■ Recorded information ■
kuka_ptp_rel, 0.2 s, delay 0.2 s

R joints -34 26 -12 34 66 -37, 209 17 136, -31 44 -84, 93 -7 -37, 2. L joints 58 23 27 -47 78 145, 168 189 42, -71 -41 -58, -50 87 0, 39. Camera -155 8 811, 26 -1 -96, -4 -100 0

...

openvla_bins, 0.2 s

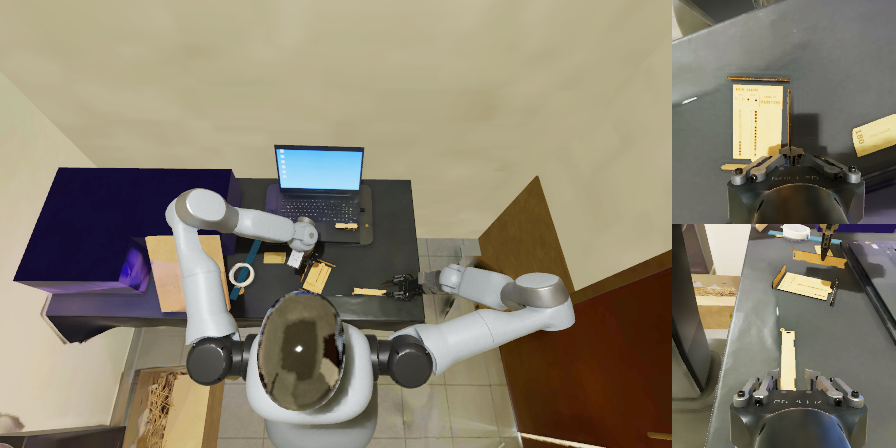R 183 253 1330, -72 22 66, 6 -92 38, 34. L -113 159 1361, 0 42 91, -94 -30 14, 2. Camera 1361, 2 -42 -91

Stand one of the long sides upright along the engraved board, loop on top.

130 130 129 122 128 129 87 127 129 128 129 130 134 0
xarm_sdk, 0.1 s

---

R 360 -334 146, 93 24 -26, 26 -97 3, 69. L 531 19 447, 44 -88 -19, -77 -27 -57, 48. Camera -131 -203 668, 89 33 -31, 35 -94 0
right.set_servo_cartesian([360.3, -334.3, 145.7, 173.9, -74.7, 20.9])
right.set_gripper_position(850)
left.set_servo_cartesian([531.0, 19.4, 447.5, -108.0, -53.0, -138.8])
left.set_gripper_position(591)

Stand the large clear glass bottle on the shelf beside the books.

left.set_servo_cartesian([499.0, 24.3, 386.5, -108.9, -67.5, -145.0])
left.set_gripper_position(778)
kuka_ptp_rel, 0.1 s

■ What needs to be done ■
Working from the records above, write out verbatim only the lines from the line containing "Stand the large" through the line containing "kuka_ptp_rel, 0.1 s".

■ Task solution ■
Stand the large clear glass bottle on the shelf beside the books.

left.set_servo_cartesian([499.0, 24.3, 386.5, -108.9, -67.5, -145.0])
left.set_gripper_position(778)
kuka_ptp_rel, 0.1 s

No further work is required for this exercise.